Minidoka Fences
In the French film by Philippe Claudel, Il y a longtemps que je t’aime (I’ve Loved You So Long), he explores the theme of imprisonment and how prisoners physically begin to look like their prisons. I wondered if Minidoka internees took on the features of the desert, barracks, guard towers, and fences that physically and psychologically corralled them. Ironically when the soldiers removed sections of barbed wire to make clotheslines, no one crossed the void. There was no reason to escape. The desert was a fence and their skin color was their uniform.
When black rain My heart pumps gray Ghosts of confinement Barbed wire becomes me, — (Unpublished Poem, “Fence at Minidoka”) |
My father carried his bitterness back home to Seattle. We lived at 921 Lane Street and shared the house with my maternal grandparents, the Yamadas, and a tenant in the basement. When I was about five, people used to say I looked just like my father. They called me “Little Kiyoshi.” At first, I took it as an honor.
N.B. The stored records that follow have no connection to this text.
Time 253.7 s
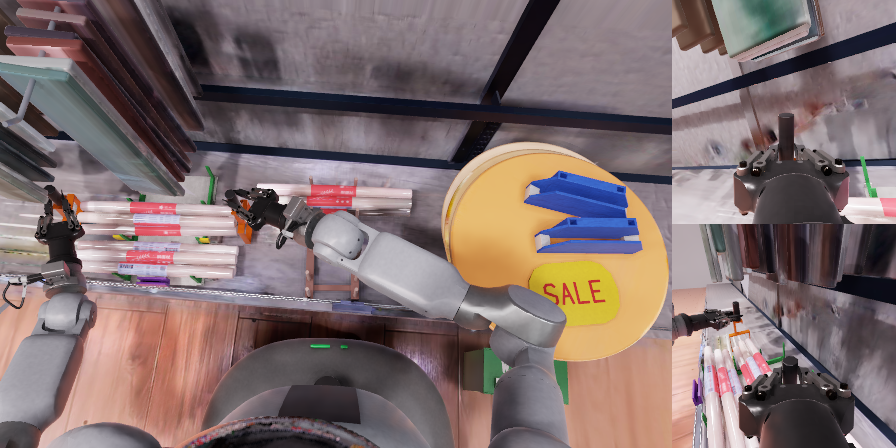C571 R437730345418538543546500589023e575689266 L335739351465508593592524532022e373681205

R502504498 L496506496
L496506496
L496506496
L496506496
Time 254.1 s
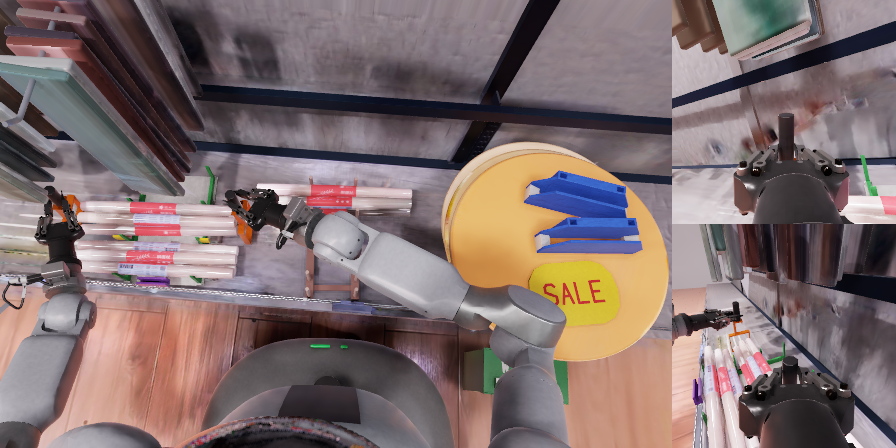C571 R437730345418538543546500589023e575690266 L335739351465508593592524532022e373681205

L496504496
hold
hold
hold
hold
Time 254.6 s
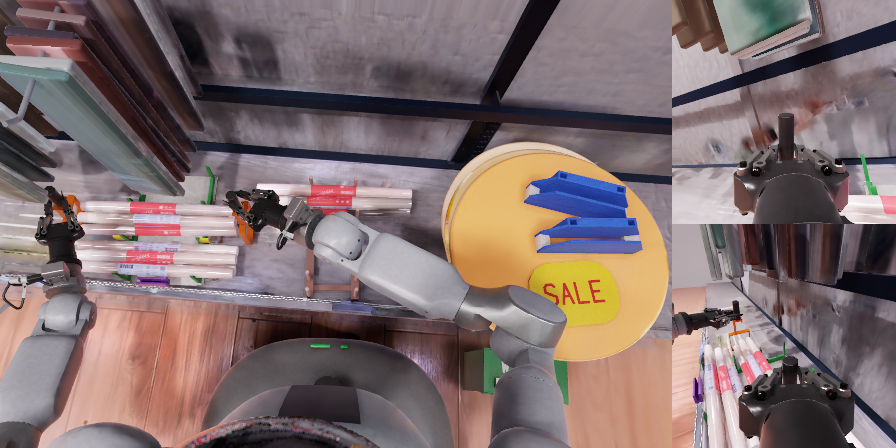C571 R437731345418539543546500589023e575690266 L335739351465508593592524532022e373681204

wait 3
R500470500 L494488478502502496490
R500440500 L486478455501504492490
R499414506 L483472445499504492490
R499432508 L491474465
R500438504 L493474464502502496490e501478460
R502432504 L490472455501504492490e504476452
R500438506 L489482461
Once, some adults at the grocery store said that my brother looked like my father. I thought, “Didn’t they know I am ‘Little Kiyoshi,’ not him?” I moved in front of my father so that they could see that they had made a mistake. But they ignored me and continued to pay attention to my brother.
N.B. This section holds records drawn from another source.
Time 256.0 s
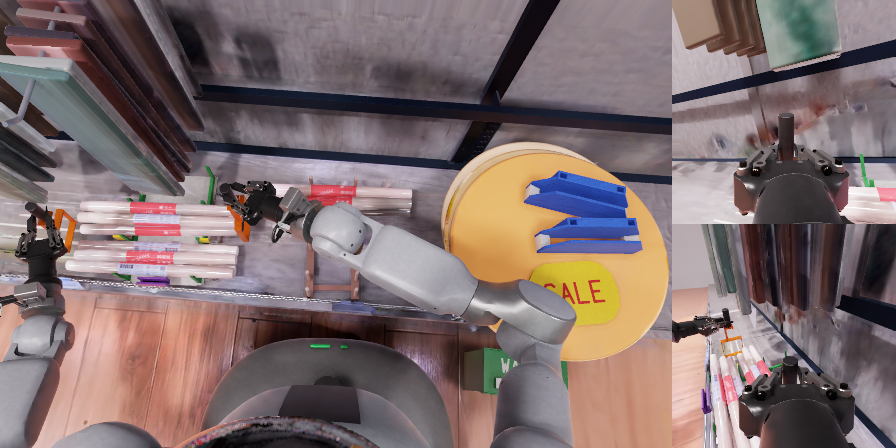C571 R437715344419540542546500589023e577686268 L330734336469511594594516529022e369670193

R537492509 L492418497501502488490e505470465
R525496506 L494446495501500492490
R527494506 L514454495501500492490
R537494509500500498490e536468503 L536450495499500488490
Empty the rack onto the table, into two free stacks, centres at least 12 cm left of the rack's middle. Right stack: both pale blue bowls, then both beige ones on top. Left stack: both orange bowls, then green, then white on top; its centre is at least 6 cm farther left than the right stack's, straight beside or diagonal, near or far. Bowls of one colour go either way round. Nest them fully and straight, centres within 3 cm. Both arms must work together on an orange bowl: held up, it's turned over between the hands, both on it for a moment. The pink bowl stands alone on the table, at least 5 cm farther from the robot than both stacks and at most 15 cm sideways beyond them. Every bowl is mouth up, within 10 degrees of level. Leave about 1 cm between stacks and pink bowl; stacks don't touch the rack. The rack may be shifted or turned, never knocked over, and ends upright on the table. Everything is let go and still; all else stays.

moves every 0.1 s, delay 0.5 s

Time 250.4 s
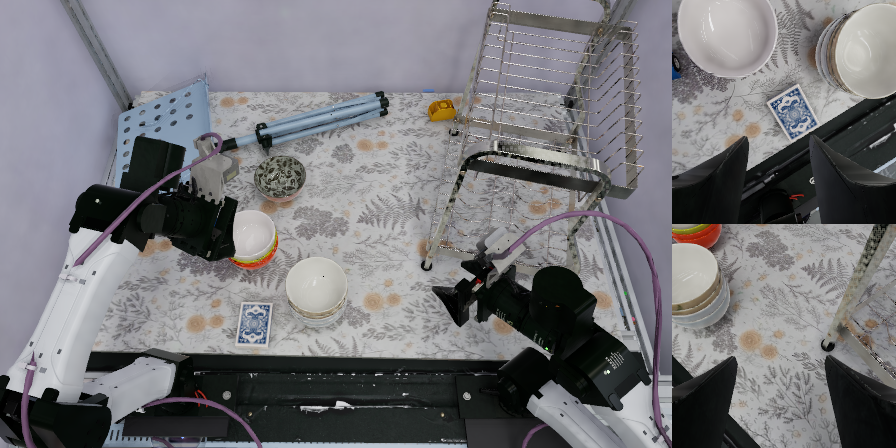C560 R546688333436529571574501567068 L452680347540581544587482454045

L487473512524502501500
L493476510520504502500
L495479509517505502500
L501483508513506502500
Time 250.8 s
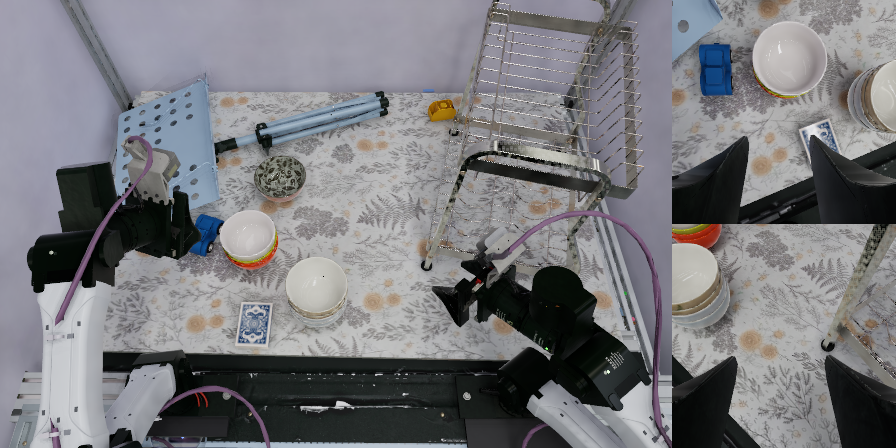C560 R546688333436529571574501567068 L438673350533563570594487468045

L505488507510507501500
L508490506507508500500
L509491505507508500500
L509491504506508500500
At Lane Street my brother and I slept in what was the dining area, and my parents shared the bedroom. Two other Japanese families lived nearby, and the Italian landlord had chickens in a fenced area next door. Our two-story rental house was an imitation brick in a semi-industrial area near a sheet-metal factory, a tire warehouse, and other businesses.
We lived near Gatzert Elementary School. Once at recess, I looked down the hill and saw a white ambulance parked at our house. I thought my grandfather Yamada must be ill. After the bell, I returned to Miss Collin’s second grade class where she sent me to the principal’s office. I was surprised to find my older brother, Alan, waiting to escort me home.